The Ford Maverick Lobo Is A Pick-Up That’s Serious About Corners

The Ford Maverick Lobo Is A Pick-Up That’s Serious About Corners

The high-performance pickup truck is nothing new, but recent entries in this class have tended to be off-road, dune-bashing beasts – think the Ford F-150 Raptor or Ram RHO. This, though, is the Ford Maverick Lobo, and it’s a very different interpretation of the performance truck.

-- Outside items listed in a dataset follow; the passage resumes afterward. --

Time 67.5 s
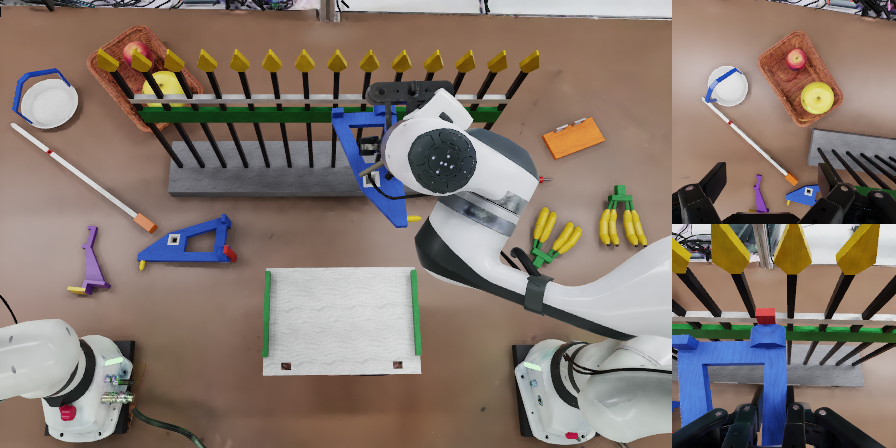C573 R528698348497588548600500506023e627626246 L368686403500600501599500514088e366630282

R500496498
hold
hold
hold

Around the turn of the century, there existed a niche but popular genre in the US truck market known as street trucks – pick-ups that were unashamedly about on-road performance. Think of the Ford F-150 Lightning (the original, not the modern EV), or the Viper-powered Dodge Ram SRT-10.

Ford Maverick Lobo - side

Ford Maverick Lobo – side

The Maverick Lobo is Ford’s effort to revive this scene, but because it’s based on the company’s smallest North American pickup, there’s no supercharged V8 or snorting V10 here. It gets the same 2.0-litre EcoBoost turbo four-pot as other four-wheel drive Mavericks, making 238bhp and 277lb ft of torque, which it sends to all four wheels.

Unique to the Lobo, though, is a seven-speed automatic gearbox, which is intended to provide better-spaced ratios than the standard truck’s eight-speed. It sends power to all four wheels. It’s the chassis where Ford has really focused its efforts, though.

Ford Maverick Lobo - interior

Ford Maverick Lobo – interior

The Lobo rides on tweaked suspension, sitting around 28mm lower than standard at the back, and 13mm lower up front. The rear axle now has a twin-clutch system, which allows the truck to vector torque between individual wheels, keeping things tight and reducing understeer.

It even has a dedicated Lobo mode which brings this torque vectoring tech into play while loosening the grip of the stability control. Ford says this is for track use only. Yeah, sounds like a drift mode to us. Topping off the performance tweaks are six-piston front brake calipers taken from the Focus ST.

Ford Maverick Lobo - wheel detail

Ford Maverick Lobo – wheel detail

Street truck looks are courtesy of beefed-up bumpers and sills, a black roof, and those 19-inch aerodisc-style wheels. The inside, meanwhile, gets stitching in Grabber Blue and Electric Lime.

All this costs from $36,595, or around £28,600. This is totally irrelevant to us in Europe, where the Maverick isn’t available. We can, however, buy the Ford Ranger MS-RT, which pairs a similar street truck vibe with a meaty V6 diesel engine.